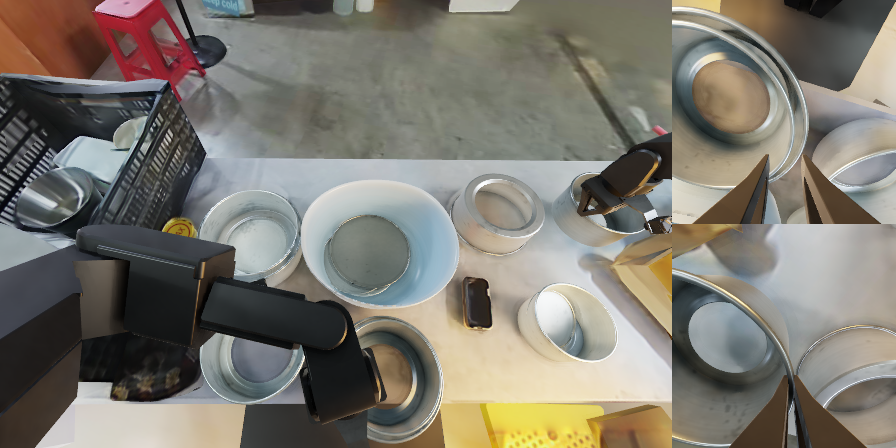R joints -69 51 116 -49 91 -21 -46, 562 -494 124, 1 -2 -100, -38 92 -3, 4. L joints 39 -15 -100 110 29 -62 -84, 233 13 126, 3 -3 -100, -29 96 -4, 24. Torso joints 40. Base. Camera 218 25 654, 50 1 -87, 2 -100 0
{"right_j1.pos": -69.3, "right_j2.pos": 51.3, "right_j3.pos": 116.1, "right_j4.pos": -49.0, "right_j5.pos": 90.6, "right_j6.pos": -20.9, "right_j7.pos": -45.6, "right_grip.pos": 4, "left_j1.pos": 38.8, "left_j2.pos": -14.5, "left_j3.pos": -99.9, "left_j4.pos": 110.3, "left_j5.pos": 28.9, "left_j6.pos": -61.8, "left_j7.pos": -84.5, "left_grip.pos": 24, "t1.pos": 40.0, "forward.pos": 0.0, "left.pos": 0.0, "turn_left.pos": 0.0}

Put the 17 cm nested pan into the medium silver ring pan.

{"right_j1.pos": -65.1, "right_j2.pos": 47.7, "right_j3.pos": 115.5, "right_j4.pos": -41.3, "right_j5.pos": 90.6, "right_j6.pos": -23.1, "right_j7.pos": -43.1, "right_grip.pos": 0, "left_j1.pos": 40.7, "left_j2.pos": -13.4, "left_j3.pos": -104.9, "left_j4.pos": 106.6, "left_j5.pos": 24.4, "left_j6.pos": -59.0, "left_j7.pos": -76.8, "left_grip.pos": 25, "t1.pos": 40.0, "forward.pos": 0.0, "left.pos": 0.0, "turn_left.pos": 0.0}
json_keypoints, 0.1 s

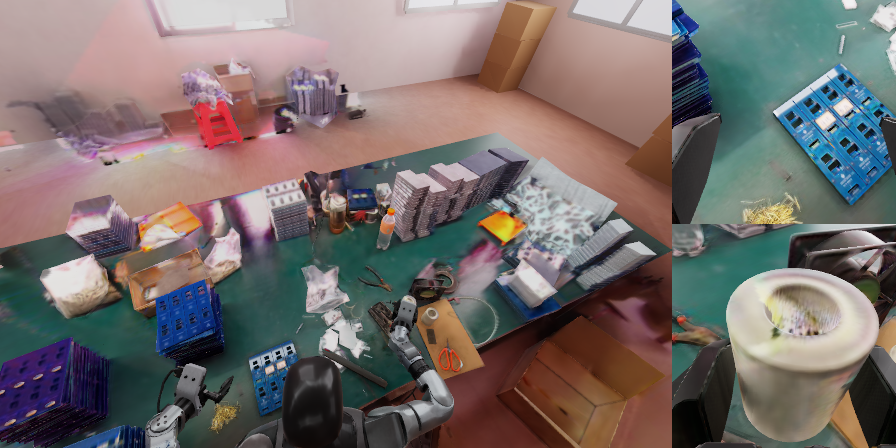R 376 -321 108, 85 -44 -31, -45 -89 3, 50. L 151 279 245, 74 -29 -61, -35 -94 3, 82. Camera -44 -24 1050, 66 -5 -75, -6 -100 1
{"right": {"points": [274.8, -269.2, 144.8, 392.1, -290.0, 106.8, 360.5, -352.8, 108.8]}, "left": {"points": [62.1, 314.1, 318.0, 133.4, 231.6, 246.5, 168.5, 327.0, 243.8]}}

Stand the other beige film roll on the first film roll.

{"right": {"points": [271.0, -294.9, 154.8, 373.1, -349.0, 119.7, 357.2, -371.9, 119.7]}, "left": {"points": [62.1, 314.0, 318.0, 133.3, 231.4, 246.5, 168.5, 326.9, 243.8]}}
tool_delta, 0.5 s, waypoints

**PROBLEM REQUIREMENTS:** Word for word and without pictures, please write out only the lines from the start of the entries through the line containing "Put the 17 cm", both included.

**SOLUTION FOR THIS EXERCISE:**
R joints -69 51 116 -49 91 -21 -46, 562 -494 124, 1 -2 -100, -38 92 -3, 4. L joints 39 -15 -100 110 29 -62 -84, 233 13 126, 3 -3 -100, -29 96 -4, 24. Torso joints 40. Base. Camera 218 25 654, 50 1 -87, 2 -100 0
{"right_j1.pos": -69.3, "right_j2.pos": 51.3, "right_j3.pos": 116.1, "right_j4.pos": -49.0, "right_j5.pos": 90.6, "right_j6.pos": -20.9, "right_j7.pos": -45.6, "right_grip.pos": 4, "left_j1.pos": 38.8, "left_j2.pos": -14.5, "left_j3.pos": -99.9, "left_j4.pos": 110.3, "left_j5.pos": 28.9, "left_j6.pos": -61.8, "left_j7.pos": -84.5, "left_grip.pos": 24, "t1.pos": 40.0, "forward.pos": 0.0, "left.pos": 0.0, "turn_left.pos": 0.0}

Put the 17 cm nested pan into the medium silver ring pan.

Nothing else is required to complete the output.